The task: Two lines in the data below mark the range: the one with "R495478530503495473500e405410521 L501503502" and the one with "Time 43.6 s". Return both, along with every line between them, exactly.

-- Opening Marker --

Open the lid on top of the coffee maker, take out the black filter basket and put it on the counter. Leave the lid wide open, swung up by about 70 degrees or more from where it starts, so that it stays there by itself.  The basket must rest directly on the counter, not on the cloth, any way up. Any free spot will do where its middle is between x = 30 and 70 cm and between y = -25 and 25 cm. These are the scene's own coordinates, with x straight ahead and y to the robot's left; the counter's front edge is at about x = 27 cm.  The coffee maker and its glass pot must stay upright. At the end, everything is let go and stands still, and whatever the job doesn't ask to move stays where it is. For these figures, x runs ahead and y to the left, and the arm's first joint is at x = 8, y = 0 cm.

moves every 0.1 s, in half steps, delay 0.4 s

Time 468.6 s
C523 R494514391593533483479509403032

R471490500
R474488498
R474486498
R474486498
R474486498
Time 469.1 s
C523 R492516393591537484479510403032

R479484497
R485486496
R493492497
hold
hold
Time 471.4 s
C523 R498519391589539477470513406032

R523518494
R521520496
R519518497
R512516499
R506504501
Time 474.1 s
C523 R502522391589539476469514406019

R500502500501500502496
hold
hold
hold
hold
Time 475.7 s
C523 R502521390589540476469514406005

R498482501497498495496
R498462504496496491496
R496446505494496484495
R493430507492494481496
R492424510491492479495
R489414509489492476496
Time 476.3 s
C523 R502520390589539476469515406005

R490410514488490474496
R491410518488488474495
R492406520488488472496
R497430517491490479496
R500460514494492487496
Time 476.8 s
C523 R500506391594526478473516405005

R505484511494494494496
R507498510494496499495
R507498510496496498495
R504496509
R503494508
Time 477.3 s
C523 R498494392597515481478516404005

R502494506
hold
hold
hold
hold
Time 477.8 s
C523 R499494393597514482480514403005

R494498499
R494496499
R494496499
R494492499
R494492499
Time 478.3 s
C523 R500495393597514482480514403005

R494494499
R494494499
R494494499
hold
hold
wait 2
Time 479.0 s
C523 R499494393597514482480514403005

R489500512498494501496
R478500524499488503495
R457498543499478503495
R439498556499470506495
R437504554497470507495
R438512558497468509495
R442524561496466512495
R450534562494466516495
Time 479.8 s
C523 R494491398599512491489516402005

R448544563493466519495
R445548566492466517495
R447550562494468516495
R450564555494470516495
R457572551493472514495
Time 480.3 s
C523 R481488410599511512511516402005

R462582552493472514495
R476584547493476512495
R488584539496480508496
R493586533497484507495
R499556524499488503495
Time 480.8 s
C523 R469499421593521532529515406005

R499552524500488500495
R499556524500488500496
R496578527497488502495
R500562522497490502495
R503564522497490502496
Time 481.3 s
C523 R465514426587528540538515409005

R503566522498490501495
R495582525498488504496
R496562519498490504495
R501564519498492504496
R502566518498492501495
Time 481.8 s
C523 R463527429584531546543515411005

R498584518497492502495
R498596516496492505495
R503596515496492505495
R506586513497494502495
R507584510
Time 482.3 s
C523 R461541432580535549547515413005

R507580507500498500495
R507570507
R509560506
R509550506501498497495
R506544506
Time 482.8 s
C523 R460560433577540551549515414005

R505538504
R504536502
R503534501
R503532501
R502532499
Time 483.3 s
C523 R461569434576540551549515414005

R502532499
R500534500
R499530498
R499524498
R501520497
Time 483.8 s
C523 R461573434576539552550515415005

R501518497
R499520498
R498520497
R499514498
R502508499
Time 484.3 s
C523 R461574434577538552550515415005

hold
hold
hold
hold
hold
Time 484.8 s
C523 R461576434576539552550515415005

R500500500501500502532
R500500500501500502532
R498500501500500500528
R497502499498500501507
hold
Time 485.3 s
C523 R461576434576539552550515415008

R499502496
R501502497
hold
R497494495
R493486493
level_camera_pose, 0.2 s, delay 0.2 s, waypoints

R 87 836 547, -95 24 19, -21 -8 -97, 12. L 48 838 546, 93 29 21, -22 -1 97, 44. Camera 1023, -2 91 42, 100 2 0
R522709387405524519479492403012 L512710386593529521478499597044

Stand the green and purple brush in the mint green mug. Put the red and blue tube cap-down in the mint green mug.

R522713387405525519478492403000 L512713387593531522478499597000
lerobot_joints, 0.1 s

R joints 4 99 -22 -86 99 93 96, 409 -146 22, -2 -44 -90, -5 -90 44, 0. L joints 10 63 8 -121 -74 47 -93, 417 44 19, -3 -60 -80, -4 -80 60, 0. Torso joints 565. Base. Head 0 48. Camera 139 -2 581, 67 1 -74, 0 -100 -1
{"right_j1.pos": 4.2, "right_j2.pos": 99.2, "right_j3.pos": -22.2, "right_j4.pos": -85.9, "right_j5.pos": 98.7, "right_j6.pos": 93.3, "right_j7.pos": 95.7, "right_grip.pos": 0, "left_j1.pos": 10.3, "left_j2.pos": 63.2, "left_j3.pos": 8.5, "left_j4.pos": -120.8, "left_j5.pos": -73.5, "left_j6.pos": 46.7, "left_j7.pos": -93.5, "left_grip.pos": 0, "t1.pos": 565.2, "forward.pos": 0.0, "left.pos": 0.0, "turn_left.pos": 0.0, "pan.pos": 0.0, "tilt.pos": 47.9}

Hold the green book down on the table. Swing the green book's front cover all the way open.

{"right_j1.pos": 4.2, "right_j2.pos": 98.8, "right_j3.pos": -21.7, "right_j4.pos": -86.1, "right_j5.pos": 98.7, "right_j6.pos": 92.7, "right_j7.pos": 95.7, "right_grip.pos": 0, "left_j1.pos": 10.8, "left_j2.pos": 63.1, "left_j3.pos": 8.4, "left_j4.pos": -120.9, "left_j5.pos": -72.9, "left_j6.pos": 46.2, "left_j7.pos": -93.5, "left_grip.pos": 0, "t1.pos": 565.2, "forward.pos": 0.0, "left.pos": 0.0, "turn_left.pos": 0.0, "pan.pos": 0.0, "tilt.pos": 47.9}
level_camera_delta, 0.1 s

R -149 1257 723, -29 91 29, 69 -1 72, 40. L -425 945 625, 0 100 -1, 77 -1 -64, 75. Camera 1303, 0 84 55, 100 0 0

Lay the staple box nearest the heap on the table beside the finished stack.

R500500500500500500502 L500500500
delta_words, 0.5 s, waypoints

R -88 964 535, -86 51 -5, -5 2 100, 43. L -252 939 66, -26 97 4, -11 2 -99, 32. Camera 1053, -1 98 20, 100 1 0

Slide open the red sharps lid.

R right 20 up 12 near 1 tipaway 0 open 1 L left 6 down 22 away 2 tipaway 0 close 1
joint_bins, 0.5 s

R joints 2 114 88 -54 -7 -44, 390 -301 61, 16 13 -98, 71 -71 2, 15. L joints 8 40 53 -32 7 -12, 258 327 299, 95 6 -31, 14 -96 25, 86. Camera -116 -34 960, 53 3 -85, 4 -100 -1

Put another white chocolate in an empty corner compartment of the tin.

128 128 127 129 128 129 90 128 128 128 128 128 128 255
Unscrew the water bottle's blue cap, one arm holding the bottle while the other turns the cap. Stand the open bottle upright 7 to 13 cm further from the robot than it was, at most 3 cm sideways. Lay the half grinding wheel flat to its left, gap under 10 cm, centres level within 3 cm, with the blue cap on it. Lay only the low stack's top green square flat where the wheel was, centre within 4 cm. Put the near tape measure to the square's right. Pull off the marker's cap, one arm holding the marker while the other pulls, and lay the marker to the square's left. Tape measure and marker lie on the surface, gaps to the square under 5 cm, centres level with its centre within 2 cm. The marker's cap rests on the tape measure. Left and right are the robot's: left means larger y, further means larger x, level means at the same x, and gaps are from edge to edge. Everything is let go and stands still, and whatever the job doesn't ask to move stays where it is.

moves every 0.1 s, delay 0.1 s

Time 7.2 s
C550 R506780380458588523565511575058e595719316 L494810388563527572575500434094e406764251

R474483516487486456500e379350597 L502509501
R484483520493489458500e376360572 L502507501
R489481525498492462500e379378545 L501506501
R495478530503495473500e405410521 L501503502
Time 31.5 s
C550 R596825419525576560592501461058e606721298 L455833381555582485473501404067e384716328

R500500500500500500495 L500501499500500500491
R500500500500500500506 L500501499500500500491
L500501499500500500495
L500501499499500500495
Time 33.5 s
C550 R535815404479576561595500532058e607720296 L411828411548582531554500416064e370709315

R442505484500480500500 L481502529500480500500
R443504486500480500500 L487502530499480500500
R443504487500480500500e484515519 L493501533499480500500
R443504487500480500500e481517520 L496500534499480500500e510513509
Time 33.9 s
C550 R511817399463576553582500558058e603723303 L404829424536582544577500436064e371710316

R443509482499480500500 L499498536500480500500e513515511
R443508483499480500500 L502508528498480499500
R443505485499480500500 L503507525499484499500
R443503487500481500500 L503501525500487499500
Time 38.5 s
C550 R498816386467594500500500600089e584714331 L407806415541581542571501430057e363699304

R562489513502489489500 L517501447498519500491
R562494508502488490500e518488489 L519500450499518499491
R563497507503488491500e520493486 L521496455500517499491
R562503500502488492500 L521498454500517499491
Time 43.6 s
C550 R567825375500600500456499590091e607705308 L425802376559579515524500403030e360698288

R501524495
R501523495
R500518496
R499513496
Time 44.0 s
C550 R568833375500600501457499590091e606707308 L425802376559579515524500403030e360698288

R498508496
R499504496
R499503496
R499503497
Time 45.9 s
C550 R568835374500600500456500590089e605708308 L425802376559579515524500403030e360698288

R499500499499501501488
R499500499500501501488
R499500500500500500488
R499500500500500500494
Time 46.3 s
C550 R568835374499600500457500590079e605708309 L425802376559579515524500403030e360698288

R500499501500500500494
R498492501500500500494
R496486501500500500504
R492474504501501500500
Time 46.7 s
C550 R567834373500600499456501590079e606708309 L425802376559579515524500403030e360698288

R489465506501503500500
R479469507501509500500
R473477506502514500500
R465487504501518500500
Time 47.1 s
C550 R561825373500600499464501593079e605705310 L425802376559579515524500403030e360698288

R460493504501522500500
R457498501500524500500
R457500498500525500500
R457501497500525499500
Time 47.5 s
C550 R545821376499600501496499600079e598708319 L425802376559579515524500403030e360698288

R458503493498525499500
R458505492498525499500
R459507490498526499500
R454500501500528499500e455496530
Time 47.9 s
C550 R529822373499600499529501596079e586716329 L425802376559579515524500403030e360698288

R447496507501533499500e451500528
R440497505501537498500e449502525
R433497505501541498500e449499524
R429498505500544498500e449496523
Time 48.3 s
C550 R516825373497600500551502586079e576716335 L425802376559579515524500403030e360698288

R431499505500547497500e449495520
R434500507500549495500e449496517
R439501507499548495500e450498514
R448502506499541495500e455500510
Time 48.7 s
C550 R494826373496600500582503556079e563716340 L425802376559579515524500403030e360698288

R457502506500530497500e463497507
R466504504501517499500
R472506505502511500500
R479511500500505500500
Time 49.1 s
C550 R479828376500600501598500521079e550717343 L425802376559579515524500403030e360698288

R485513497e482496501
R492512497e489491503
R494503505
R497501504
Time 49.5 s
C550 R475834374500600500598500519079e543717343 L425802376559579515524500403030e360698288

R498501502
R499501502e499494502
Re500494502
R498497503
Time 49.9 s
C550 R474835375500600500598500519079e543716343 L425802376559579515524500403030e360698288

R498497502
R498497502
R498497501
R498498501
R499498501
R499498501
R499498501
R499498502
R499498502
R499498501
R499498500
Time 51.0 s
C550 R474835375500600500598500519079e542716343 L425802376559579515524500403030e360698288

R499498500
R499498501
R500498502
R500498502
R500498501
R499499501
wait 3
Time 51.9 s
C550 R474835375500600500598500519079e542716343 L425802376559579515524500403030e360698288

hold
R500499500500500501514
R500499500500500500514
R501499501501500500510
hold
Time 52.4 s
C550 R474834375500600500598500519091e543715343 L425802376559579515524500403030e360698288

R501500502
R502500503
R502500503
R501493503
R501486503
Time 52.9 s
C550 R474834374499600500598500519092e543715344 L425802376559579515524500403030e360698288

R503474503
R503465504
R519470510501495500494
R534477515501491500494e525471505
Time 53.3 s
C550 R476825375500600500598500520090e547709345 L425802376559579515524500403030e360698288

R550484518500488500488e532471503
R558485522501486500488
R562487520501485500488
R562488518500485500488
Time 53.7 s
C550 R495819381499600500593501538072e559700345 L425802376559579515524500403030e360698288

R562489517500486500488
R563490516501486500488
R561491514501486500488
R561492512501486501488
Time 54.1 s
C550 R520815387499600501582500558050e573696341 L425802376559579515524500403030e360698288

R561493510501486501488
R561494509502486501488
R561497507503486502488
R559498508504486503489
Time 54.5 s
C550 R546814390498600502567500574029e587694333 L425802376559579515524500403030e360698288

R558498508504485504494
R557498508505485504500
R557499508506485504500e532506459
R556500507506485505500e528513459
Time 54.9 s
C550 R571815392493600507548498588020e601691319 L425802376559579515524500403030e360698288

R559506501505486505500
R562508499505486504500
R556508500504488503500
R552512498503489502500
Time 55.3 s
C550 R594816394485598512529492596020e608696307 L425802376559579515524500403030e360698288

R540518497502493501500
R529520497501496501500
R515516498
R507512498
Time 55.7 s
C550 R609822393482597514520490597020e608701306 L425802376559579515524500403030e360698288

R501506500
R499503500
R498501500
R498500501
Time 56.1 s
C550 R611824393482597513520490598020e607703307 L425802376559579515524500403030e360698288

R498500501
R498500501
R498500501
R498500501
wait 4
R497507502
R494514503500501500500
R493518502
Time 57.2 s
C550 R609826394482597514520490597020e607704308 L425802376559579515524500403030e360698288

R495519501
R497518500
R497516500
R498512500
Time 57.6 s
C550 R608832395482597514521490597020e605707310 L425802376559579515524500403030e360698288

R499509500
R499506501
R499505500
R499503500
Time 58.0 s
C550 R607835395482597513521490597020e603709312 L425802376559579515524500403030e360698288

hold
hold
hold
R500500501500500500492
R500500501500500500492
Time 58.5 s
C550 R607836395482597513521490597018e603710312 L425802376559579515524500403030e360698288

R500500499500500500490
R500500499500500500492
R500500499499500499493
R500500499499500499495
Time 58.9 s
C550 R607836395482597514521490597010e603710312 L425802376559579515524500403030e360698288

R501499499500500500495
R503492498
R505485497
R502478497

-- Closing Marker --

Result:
R495478530503495473500e405410521 L501503502
Time 31.5 s
C550 R596825419525576560592501461058e606721298 L455833381555582485473501404067e384716328

R500500500500500500495 L500501499500500500491
R500500500500500500506 L500501499500500500491
L500501499500500500495
L500501499499500500495
Time 33.5 s
C550 R535815404479576561595500532058e607720296 L411828411548582531554500416064e370709315

R442505484500480500500 L481502529500480500500
R443504486500480500500 L487502530499480500500
R443504487500480500500e484515519 L493501533499480500500
R443504487500480500500e481517520 L496500534499480500500e510513509
Time 33.9 s
C550 R511817399463576553582500558058e603723303 L404829424536582544577500436064e371710316

R443509482499480500500 L499498536500480500500e513515511
R443508483499480500500 L502508528498480499500
R443505485499480500500 L503507525499484499500
R443503487500481500500 L503501525500487499500
Time 38.5 s
C550 R498816386467594500500500600089e584714331 L407806415541581542571501430057e363699304

R562489513502489489500 L517501447498519500491
R562494508502488490500e518488489 L519500450499518499491
R563497507503488491500e520493486 L521496455500517499491
R562503500502488492500 L521498454500517499491
Time 43.6 s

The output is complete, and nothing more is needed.